JS Library Vulnerability Scanner
Find outdated JavaScript libraries with known CVEs on any public website. Detects 18 libraries (jQuery, Lodash, AngularJS, Next.js, Axios, …) against a curated CVE database — same engine as the /report section.
Detects jQuery, Lodash, AngularJS, Next.js, Axios and 14 more libraries. Matches versions against a curated CVE database.
How to Use the JS Library Scanner
- Paste the URL of the page you want to scan (e.g., https://example.com).
- Click "Scan JS Libraries". The server fetches the page, extracts every <script src>, downloads each script (up to 30, capped at 10 MB total), and fingerprints the library + version.
- Detected libraries appear with their version. Libraries with known CVEs are flagged in red.
- The CVE table lists every finding grouped by severity, with direct links to NVD for full details and the version that fixes the issue.
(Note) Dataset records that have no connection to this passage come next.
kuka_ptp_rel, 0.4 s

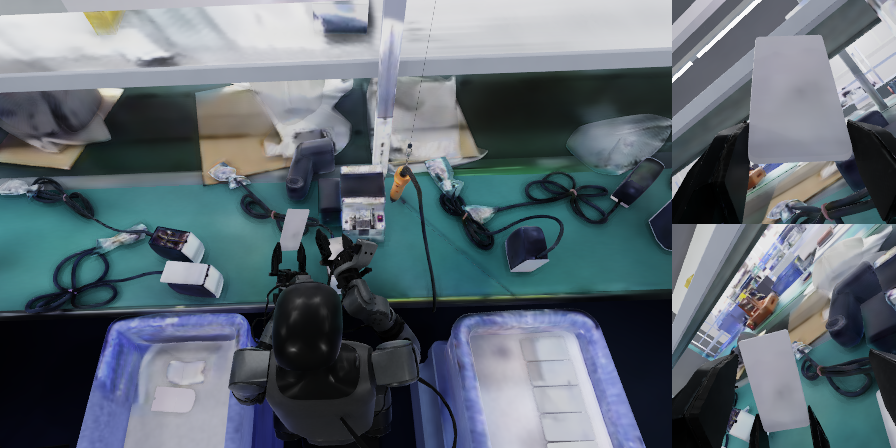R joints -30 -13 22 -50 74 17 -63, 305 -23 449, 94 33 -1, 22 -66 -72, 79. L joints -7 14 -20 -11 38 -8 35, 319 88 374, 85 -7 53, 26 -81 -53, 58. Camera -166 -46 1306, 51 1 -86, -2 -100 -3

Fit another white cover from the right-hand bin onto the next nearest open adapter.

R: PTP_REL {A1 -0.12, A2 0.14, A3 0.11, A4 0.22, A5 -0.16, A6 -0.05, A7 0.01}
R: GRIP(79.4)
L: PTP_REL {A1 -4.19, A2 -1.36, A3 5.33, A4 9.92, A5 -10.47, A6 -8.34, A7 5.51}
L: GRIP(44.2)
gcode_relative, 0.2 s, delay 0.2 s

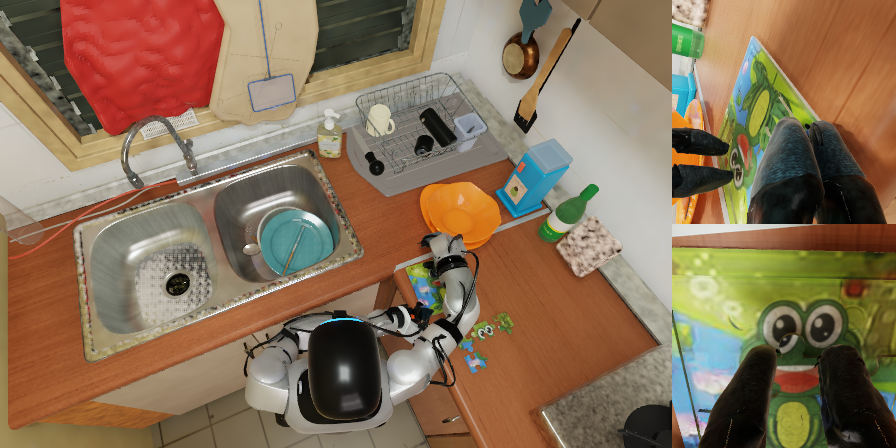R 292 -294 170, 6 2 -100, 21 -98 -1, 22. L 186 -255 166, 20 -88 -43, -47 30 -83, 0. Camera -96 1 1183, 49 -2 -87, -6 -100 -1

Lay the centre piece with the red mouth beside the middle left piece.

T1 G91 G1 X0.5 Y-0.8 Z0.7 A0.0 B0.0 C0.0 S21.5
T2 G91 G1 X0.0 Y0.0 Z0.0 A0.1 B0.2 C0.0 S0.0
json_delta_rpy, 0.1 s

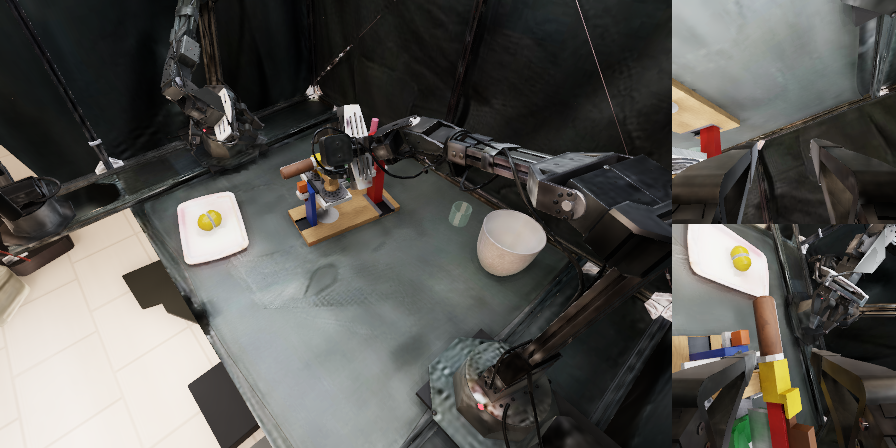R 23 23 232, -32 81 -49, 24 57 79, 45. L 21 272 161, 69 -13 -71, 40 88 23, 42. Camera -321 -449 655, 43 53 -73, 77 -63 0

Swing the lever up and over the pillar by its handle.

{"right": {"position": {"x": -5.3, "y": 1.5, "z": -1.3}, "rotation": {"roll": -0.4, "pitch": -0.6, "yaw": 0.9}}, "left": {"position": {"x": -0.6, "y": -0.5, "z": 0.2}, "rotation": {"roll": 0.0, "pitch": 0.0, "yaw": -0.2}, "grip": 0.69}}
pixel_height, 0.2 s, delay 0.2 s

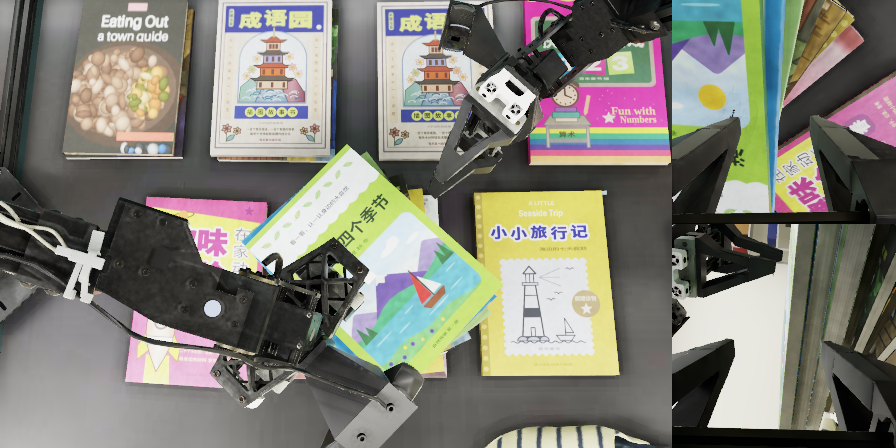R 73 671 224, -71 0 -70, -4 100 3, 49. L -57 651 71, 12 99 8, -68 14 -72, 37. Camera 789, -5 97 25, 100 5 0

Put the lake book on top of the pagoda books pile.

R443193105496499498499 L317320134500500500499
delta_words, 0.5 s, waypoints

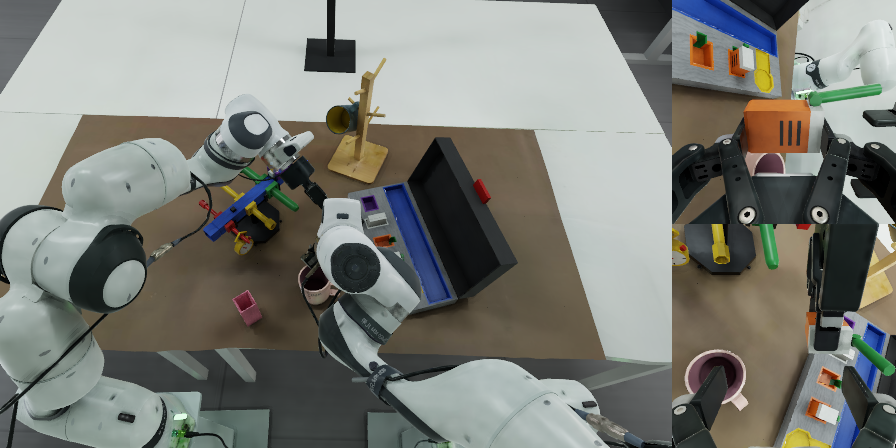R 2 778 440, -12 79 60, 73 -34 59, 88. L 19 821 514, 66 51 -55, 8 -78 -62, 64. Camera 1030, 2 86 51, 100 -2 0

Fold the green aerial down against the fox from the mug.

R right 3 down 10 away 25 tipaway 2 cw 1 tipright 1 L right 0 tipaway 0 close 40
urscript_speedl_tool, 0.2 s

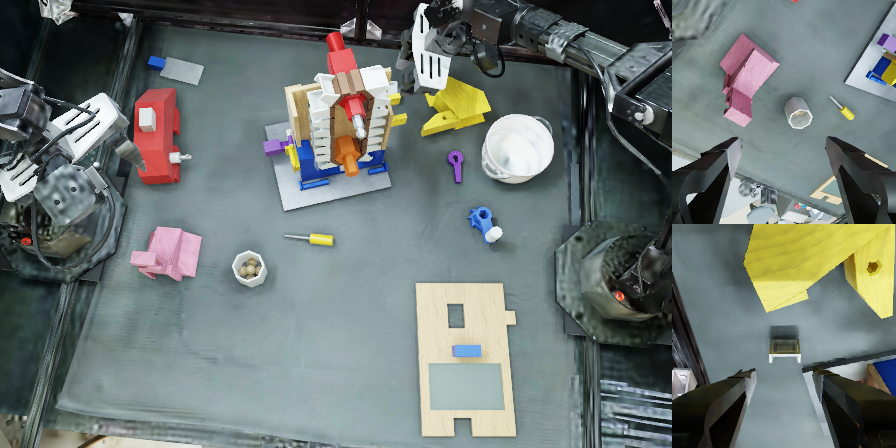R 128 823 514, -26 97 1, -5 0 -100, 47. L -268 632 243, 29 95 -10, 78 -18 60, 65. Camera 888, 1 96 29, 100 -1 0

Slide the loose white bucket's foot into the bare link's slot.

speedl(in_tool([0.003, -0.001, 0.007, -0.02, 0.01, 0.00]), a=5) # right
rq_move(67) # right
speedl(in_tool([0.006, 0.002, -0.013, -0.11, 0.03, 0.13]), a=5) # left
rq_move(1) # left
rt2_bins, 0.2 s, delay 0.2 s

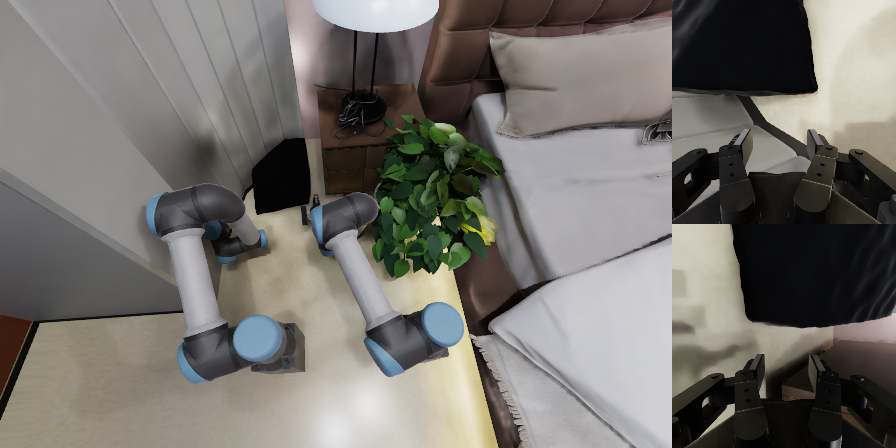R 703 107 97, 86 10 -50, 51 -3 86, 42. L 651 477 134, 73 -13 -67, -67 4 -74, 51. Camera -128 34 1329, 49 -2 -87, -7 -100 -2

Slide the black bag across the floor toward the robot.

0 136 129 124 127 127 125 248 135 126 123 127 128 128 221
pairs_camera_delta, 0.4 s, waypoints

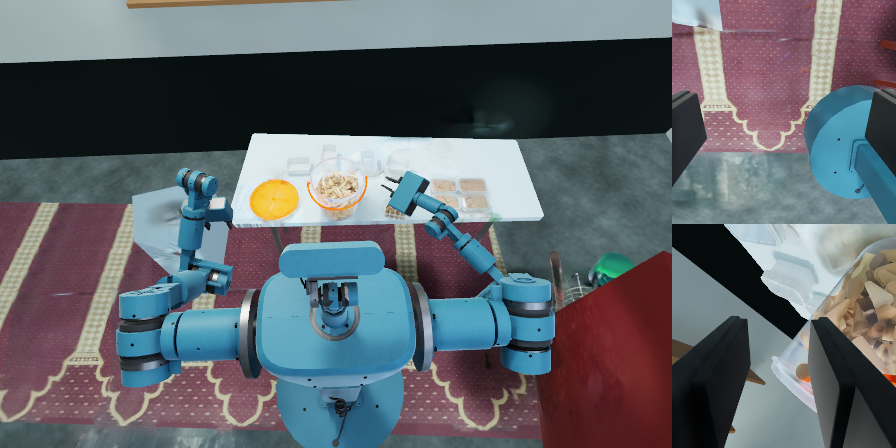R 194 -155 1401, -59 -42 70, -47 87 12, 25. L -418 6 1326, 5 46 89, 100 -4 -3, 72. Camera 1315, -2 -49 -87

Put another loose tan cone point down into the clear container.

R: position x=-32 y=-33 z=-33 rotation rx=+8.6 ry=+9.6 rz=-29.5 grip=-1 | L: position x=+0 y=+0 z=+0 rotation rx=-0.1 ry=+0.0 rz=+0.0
- Click any CVE to open the NVD page — share the exact identifier with your team for remediation tickets.
How the Scanner Works
The scanner uses the same engine as our browser extension: a curated database of 18 popular JavaScript libraries with CVE-mapped version ranges. For each library, we know the exact versions affected by each CVE — not a simple 'below X' but true range matching (e.g., Next.js CVE-2025-29927 affects 13.0.0 <= v < 14.2.25 AND 15.0.0 <= v < 15.2.3 simultaneously, which naive scanners miss). Detection uses two strategies: URL regex and body regex. URL regex catches standard CDN-served builds (jquery-3.6.0.min.js, lodash-4.17.21.js). Body regex catches bundled or renamed scripts by looking for the library's version marker inside the minified code (/*! jQuery v3.6.0 */, moment.version = '2.29.4', DOMPurify.version = '3.0.9'). This hybrid approach handles ~95% of real-world deployments including CDN-hosted libraries, Webpack bundles, and Next.js chunks (__NEXT_DATA__ parsing). The CVE database is synced with the SecLens browser extension (open source). It covers the most-exploited JS CVEs of the past decade: jQuery XSS (CVE-2020-11022/11023), Lodash prototype pollution (CVE-2019-10744, CVE-2021-23337), AngularJS EOL (Dec 2021), Moment.js path traversal (CVE-2022-24785), Handlebars RCE (CVE-2019-20920, CVE-2021-23369), and the recent Next.js middleware auth bypass (CVE-2025-29927, CVSS 9.1 critical — affects 14.x and 15.x through March 2025).
Frequently Asked Questions
Four common reasons: (1) The library is bundled into a webpack chunk and its name/version markers were stripped by terser. This is invisible without the source map. (2) The library isn't in our 18-lib database (we prioritize the most-CVE-prone libs). (3) The page uses ES modules that our regex doesn't recognize yet. (4) The script is loaded dynamically after our single fetch completes. For SPAs, the Wayback miner + extension combo usually catches what this tool misses.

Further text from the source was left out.